Decimal is a floating point number like float, the big differences are that it uses base-10 and it has user-configurable arbitrary precision. There are still hard limits: the maximum precision is 425000000 digits on 32-bit platforms, and 999999999999999999 digits on 64-bit platforms.

Although I imagine you might run out of memory long before you can work with that many digits. For example, trying to print a string of 999999999999999999 digits would require more than 888 petabytes of memory just for the string.

The built-in float type is an object-oriented wrapper on the platform C double type, a 64 bit floating point number. It is fixed to the precision of C doubles.

But both Decimal and float have the same overflow and underflow issues. They just occur at different values.

Decimal(0).next_plus()    # smallest denorm Decimal('1E-1000026') with default settings
Decimal(0).next_plus()/2  # underflows to zero

Decimal instances also use more than four times the memory of a float:

# returns 4.333333333333333

Also many float operations are performed directly by the CPU, and are very fast, while Decimal has to be emulated in software.

import timeit
t1 = timeit.Timer('x/2', setup='x = 1.0')
t2 = timeit.Timer('x/2', setup='from decimal import Decimal as D; x = D(1)')

print( min(t1.repeat()) )
print( min(t2.repeat()) )

On my PC, that prints approximately 0.028 for the float, and 0.154 for the Decimal. So float is about 5 or 6 times faster.

1 Like

Thanks, Steven!

OverflowError is a subclass of ArithmeticError. It has no errno attribute, but the exception in this case is created with a C errno value and related message. For example:

>>> raise OverflowError(errno.ERANGE, os.strerror(errno.ERANGE))
Traceback (most recent call last):
  File "<stdin>", line 1, in <module>
OverflowError: (34, 'Numerical result out of range')

Without already being familiar with the errno value, the message, or the fact that libm pow() was called, there’s really no suggestion to check errno.errorcode[34] to discover that 34 is ERANGE.

1 Like

The int type is almost always built with 30-bit digits (C macro PYLONG_BITS_IN_DIGIT), though it also supports 15-bit digits.

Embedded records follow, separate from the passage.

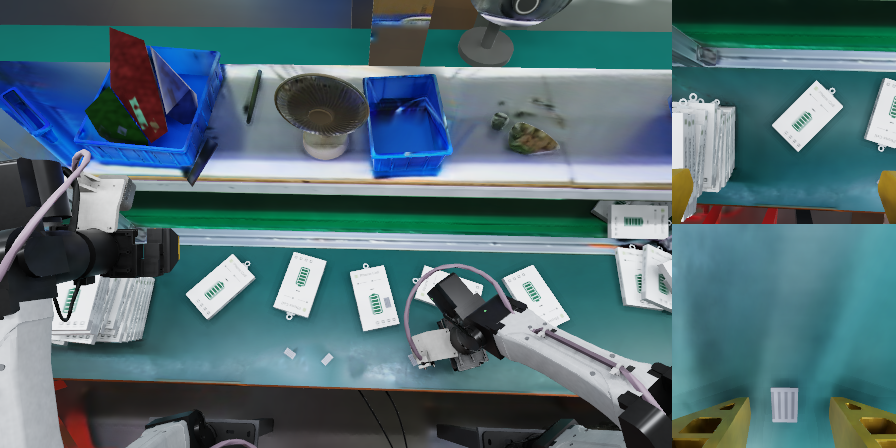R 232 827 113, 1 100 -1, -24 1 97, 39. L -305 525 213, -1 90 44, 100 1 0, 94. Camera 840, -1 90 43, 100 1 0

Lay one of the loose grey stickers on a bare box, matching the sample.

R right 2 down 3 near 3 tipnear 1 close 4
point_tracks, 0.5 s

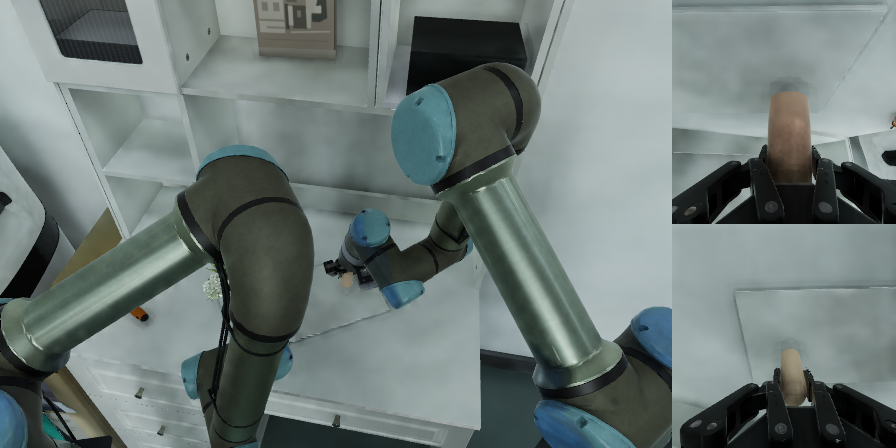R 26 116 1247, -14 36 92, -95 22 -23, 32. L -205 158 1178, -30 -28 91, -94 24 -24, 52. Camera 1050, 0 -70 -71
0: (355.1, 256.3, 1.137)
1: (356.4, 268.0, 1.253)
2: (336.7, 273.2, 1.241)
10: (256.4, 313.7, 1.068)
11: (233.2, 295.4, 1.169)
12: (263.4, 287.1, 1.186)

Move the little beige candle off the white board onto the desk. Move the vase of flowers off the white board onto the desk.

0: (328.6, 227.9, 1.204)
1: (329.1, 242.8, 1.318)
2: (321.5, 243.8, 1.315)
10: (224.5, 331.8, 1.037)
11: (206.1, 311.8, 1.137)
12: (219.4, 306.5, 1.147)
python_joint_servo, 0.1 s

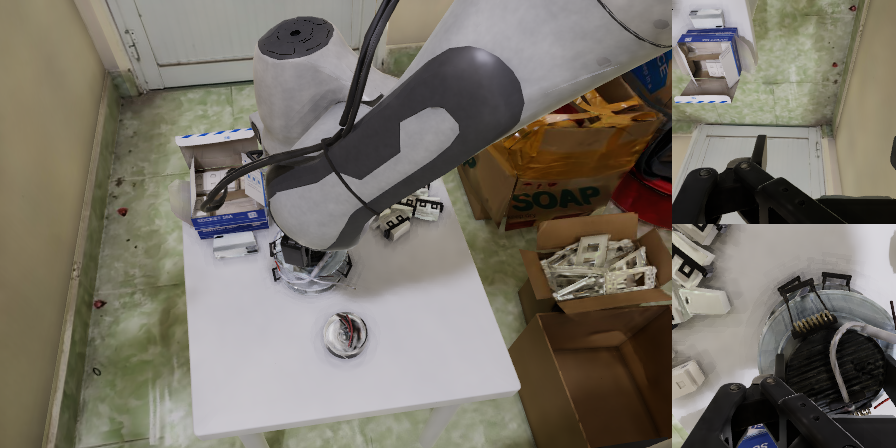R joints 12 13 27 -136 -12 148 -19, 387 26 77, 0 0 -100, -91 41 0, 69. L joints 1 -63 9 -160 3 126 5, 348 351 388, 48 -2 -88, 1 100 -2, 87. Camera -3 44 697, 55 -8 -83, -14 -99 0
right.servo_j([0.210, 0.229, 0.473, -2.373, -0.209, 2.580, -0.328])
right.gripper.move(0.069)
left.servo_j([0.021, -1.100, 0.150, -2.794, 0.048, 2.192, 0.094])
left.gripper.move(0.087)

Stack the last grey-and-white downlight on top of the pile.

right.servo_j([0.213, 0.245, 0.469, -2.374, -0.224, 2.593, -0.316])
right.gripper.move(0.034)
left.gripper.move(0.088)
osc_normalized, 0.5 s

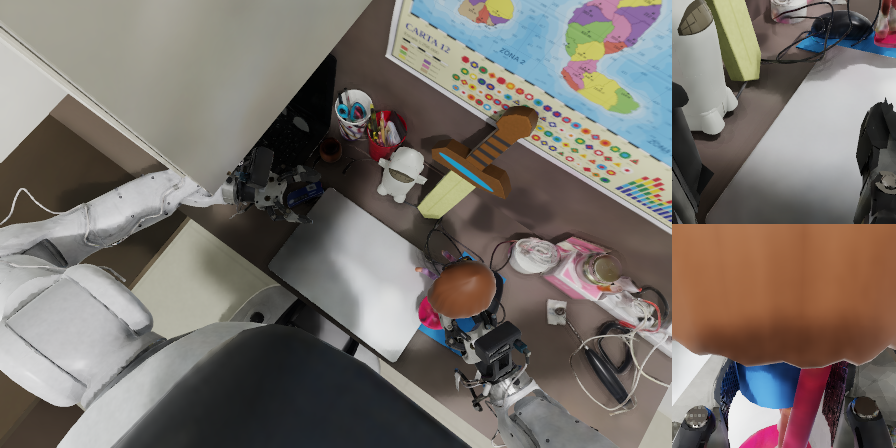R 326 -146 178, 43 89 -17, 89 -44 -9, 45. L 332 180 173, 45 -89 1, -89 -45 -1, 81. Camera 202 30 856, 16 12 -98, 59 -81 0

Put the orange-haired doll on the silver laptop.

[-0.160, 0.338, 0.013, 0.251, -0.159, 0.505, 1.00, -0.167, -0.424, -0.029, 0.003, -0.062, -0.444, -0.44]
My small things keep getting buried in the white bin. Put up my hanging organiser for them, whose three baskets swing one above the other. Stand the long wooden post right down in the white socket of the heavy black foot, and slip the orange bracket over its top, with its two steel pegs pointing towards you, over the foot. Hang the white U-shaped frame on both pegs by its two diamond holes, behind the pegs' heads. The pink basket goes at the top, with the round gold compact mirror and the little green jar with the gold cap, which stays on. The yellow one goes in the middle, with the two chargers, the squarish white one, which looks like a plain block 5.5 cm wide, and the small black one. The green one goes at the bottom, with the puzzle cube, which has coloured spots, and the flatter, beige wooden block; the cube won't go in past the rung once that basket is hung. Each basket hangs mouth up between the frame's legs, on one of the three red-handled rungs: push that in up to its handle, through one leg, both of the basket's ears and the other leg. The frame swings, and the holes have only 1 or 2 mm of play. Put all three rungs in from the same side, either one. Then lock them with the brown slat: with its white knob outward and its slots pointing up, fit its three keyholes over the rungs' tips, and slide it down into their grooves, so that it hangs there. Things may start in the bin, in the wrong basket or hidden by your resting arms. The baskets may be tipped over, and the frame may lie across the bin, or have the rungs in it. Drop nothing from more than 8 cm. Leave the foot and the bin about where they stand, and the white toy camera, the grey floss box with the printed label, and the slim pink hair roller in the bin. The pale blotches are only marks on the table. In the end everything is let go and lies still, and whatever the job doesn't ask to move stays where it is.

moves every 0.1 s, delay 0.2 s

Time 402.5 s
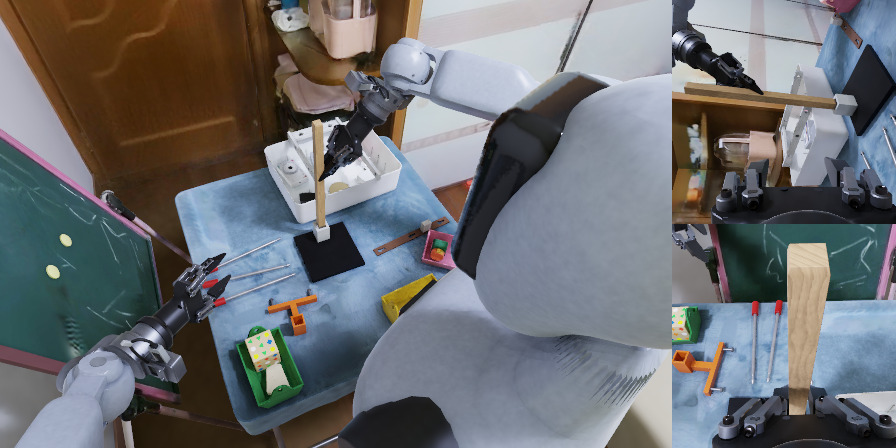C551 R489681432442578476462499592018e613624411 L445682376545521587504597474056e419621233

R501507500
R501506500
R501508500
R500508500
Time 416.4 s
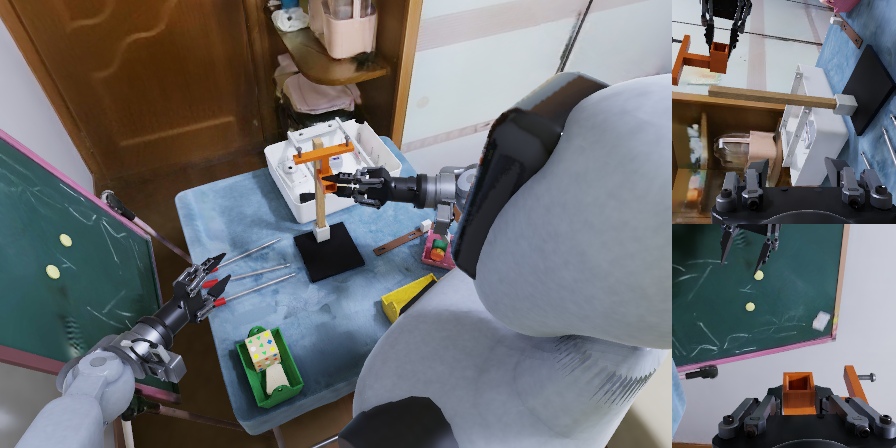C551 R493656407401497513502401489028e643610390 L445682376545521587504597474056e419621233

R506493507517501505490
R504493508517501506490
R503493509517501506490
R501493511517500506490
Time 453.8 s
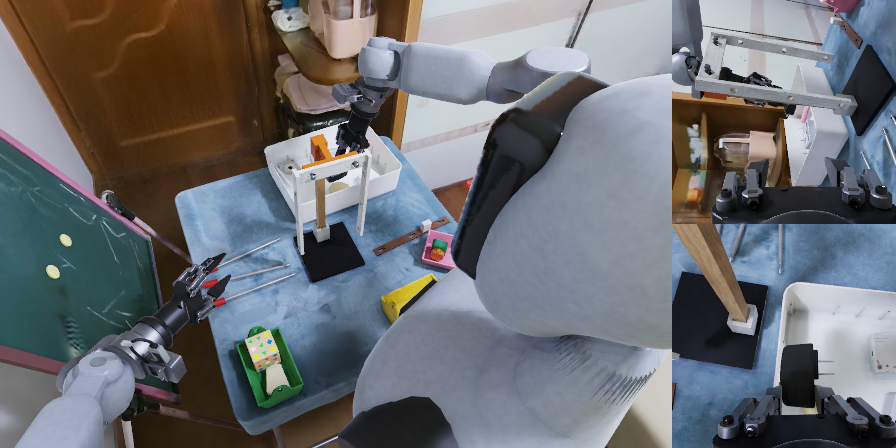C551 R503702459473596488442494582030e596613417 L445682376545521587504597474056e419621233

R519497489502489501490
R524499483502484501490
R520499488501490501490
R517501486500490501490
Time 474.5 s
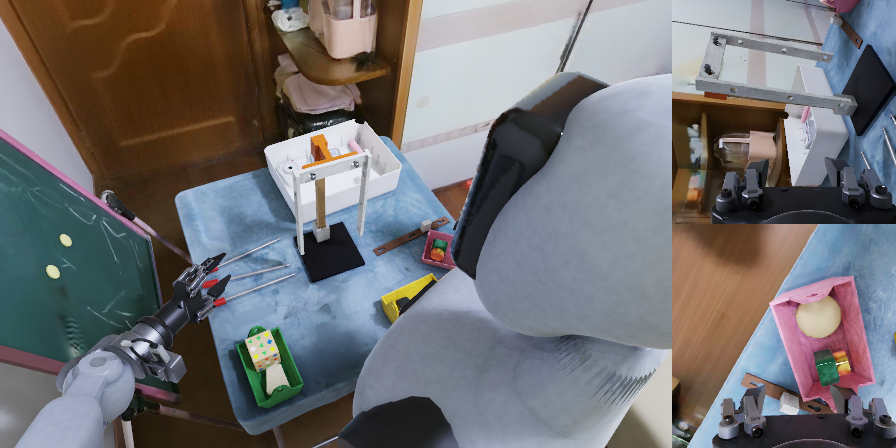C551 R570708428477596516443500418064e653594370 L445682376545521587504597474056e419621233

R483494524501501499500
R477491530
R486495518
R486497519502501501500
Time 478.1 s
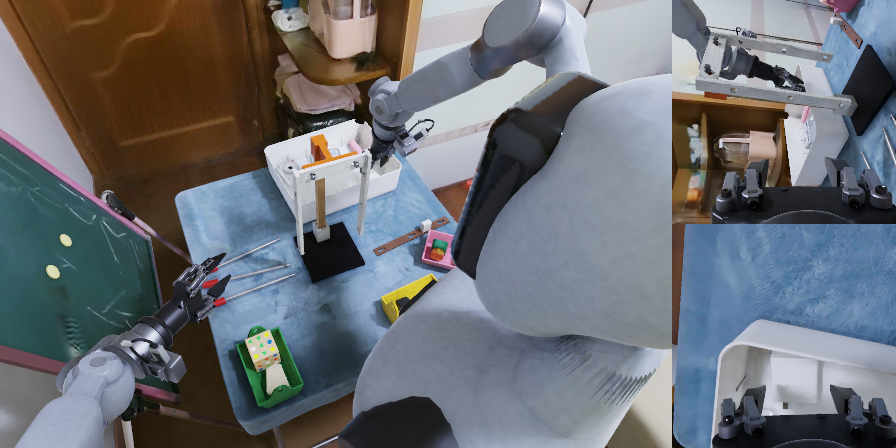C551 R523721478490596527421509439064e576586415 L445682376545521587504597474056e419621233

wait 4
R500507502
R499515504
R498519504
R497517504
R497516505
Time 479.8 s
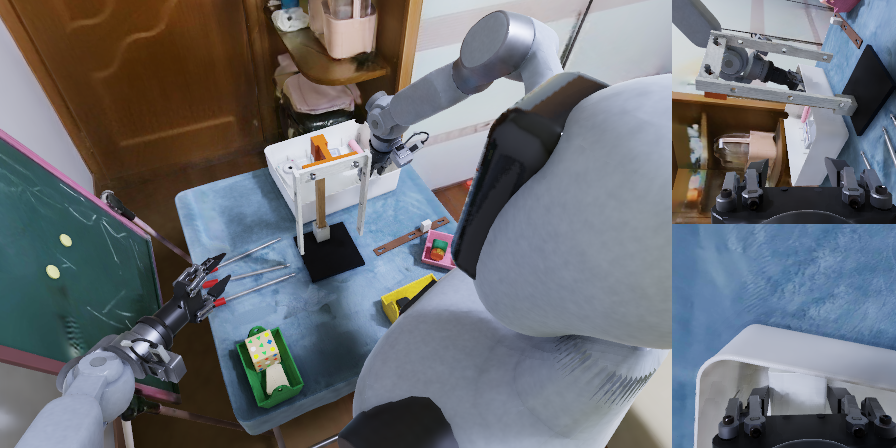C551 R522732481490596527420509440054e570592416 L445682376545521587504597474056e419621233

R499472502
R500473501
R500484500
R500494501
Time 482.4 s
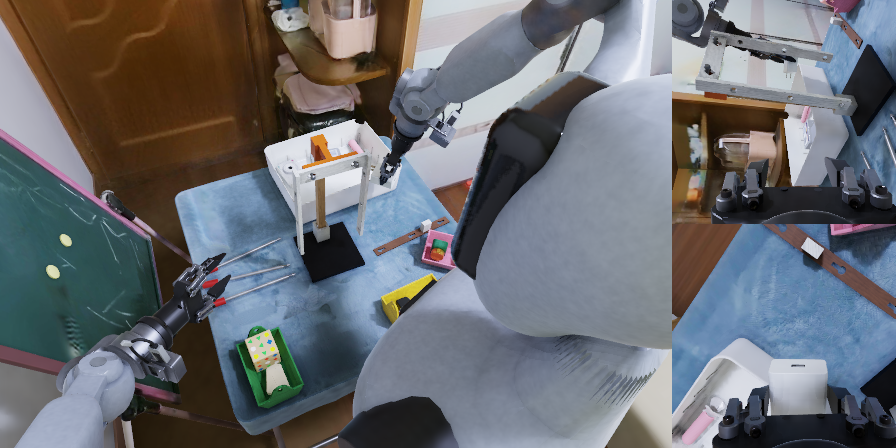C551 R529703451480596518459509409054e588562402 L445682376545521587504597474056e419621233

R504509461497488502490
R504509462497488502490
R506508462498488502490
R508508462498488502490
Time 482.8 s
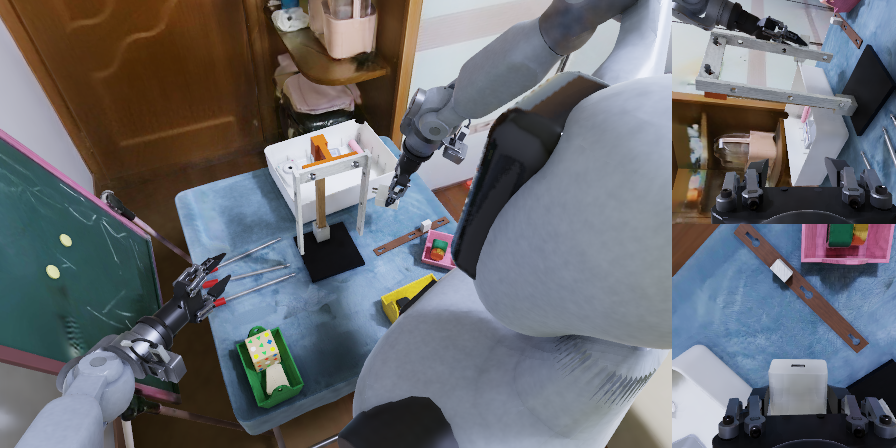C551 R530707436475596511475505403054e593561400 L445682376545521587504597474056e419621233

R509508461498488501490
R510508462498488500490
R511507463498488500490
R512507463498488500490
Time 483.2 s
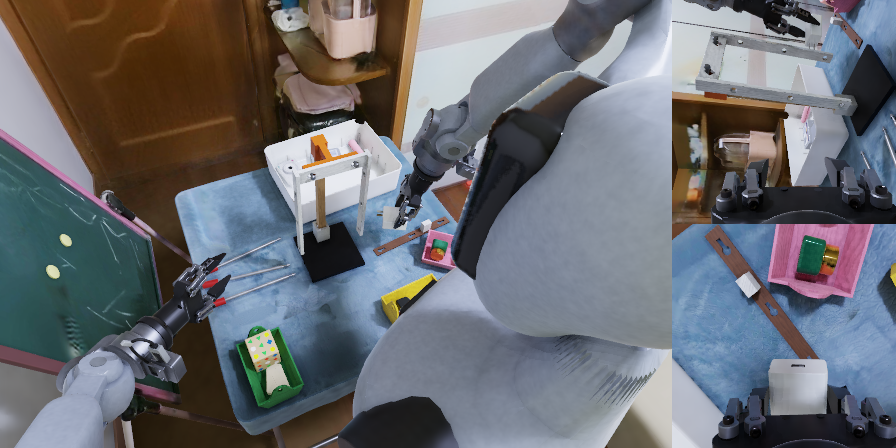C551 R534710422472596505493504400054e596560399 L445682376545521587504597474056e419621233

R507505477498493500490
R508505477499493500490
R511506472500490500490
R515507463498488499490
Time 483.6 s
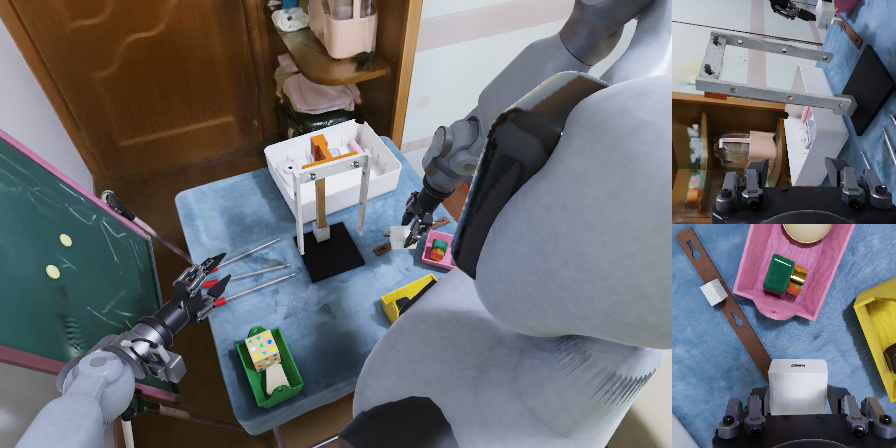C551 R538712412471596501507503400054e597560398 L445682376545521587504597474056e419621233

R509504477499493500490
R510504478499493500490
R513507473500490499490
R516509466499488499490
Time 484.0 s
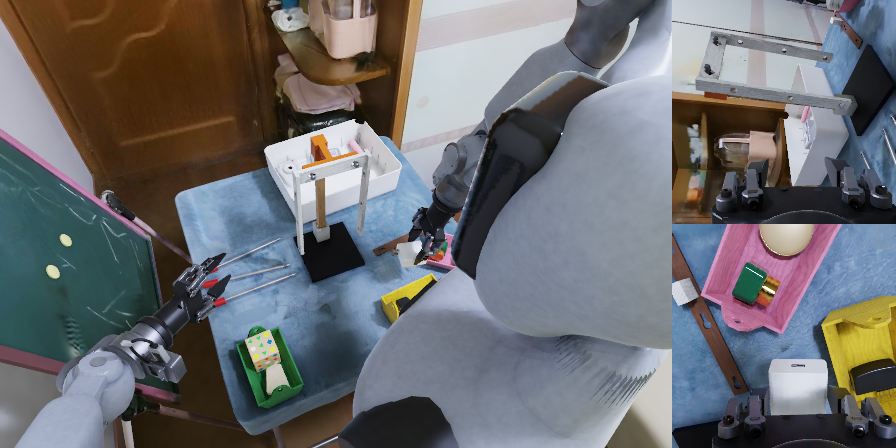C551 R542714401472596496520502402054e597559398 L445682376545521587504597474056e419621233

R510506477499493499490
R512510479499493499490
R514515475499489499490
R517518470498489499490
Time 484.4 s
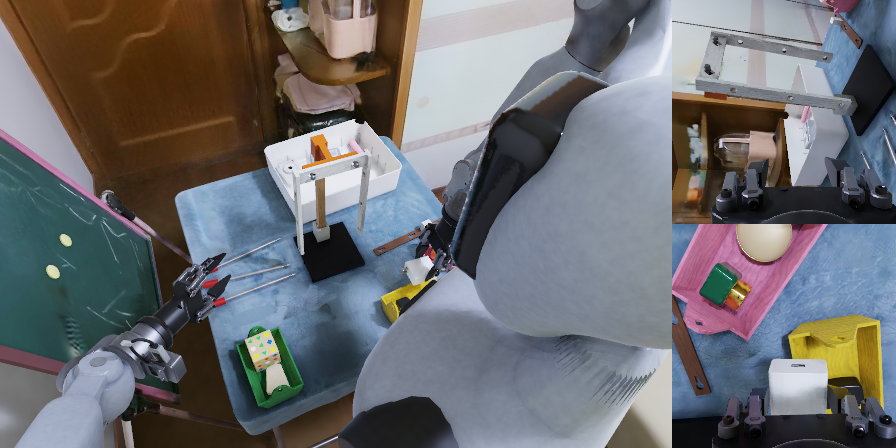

Here’s an excerpt from “Include/cpython/longintrepr.h”:

/* Parameters of the integer representation.  There are two different
   sets of parameters: one set for 30-bit digits, stored in an unsigned 32-bit
   integer type, and one set for 15-bit digits with each digit stored in an
   unsigned short.  The value of PYLONG_BITS_IN_DIGIT, defined either at
   configure time or in pyport.h, is used to decide which digit size to use.

   Type 'digit' should be able to hold 2*PyLong_BASE-1, and type 'twodigits'
   should be an unsigned integer type able to hold all integers up to
   PyLong_BASE*PyLong_BASE-1.  x_sub assumes that 'digit' is an unsigned type,
   and that overflow is handled by taking the result modulo 2**N for some N >
   PyLong_SHIFT.  The majority of the code doesn't care about the precise
   value of PyLong_SHIFT, but there are some notable exceptions:

   - PyLong_{As,From}ByteArray require that PyLong_SHIFT be at least 8

   - long_hash() requires that PyLong_SHIFT is *strictly* less than the number
     of bits in an unsigned long, as do the PyLong <-> long (or unsigned long)
     conversion functions

   - the Python int <-> size_t/Py_ssize_t conversion functions expect that
     PyLong_SHIFT is strictly less than the number of bits in a size_t

   - the marshal code currently expects that PyLong_SHIFT is a multiple of 15

   - NSMALLNEGINTS and NSMALLPOSINTS should be small enough to fit in a single
     digit; with the current values this forces PyLong_SHIFT >= 9

  The values 15 and 30 should fit all of the above requirements, on any
1 Like

Ah, thanks Eryk Sun.

I wonder where I got the idea that CPython used base-256?